I'm in trouble, really big trouble... I have been trying to give up AL for over a year now, and in the good times I have success but these are bad times and I am getting worse.
Have been drinking since I was 15, am 30 now so I have 15 yrs under my belt already. I used to drink to feel good and socialise. For the first few years I used to drink then feel so I'll I would lay off of it for a few months, now its the opposite... I drink to feel bad, I 'm so ashamed to say it.. but I want to die..
My son died in 2004, it accelerated my drinking and it became my therapy, every night enough to blot out everything, dont get me wrong I was a Alcoholic before then but the dependence crept up on me. My wife left me in 2007 because I was a depressed drunk.. and that again accelerated my drinking.
Now I cant get out of bed in the morning without liquor, its the only motivation I have. Was diagnosed a few yrs back with mixed anxiety and deppresion disorder which the shrink said related to early childhood.
So at the moment I have a moderate physical dependancy, but I know the mental dependancy is far advanced. I wake up every day and wait till 6pm to start another binge. But I'm not a bad guy, I love my family and can see what i am doing to myself, I'm just so alone and just want a hug,, just someone to relate to what I am going through. But I am alone, and crazy thoughts are turning me into something i'm not.
If I could throw the switch of being alive, I would... but I cannot because I know I have a greater purpose, i'm sorry that sounds so mixed up but thats the way I feel.
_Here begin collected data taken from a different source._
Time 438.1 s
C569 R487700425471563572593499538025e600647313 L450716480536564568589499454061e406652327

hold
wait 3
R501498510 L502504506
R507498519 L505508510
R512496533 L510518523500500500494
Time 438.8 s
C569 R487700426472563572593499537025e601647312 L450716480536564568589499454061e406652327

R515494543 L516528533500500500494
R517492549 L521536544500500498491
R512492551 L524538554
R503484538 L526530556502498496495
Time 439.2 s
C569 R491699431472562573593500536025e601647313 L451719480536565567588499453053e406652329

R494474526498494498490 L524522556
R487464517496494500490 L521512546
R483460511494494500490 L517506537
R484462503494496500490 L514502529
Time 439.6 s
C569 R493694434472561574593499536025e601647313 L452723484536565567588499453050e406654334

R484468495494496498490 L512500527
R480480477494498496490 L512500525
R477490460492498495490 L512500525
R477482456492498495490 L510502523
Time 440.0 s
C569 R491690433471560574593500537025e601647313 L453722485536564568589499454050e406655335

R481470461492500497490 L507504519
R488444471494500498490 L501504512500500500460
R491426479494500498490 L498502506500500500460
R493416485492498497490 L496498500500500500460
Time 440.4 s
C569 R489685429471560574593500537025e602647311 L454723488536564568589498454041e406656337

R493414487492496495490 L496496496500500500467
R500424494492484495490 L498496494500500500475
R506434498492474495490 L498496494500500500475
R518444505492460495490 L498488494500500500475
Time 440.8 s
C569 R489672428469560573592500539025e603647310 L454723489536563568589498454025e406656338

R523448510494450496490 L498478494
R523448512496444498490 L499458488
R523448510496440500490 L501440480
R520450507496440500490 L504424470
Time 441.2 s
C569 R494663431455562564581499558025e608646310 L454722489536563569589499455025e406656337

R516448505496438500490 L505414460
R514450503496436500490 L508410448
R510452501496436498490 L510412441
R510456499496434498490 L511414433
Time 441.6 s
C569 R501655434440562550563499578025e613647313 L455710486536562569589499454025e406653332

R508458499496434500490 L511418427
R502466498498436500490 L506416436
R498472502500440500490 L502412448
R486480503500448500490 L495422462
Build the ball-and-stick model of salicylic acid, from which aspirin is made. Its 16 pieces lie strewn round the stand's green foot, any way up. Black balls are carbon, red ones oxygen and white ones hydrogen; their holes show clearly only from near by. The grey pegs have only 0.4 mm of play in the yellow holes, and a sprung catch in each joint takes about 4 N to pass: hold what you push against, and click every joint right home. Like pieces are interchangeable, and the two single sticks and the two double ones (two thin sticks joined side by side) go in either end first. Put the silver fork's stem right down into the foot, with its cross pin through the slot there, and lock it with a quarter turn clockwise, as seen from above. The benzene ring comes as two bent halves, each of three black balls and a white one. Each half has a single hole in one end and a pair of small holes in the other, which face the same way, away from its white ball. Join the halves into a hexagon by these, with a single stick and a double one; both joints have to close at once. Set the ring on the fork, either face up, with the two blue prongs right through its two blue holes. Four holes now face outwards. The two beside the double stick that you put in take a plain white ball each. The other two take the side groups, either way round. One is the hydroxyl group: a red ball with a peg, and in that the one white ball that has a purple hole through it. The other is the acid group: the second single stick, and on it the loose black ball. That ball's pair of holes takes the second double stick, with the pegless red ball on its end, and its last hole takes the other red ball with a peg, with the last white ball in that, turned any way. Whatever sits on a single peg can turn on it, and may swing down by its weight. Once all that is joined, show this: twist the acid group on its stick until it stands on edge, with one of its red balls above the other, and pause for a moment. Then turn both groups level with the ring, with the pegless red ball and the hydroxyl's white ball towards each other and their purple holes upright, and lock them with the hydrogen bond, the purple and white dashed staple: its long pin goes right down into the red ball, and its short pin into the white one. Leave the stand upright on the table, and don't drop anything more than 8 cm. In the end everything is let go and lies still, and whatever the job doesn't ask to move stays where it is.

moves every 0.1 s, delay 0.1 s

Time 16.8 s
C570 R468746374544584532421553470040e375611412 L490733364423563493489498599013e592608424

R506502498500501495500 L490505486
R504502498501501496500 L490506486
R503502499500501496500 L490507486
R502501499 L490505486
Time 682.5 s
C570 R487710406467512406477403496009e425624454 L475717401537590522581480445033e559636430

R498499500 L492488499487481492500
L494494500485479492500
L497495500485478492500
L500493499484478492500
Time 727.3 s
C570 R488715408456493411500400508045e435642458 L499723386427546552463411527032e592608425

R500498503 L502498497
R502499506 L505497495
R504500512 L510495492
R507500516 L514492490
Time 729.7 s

I'm just so alone, and my alkie brain no doubt affected by the deppression is tring to find its way through to the next day.
I have been looking at this forum for 6 months now, I hope I can find just 1 friend, who might give me the oomf to get by till tommorow, because I cant do it on my own... yep I have Scuicide hotline numbers with me. but all that seems so there and then.
If someone can just be my friend, today, then maybe I wont feel so alone today..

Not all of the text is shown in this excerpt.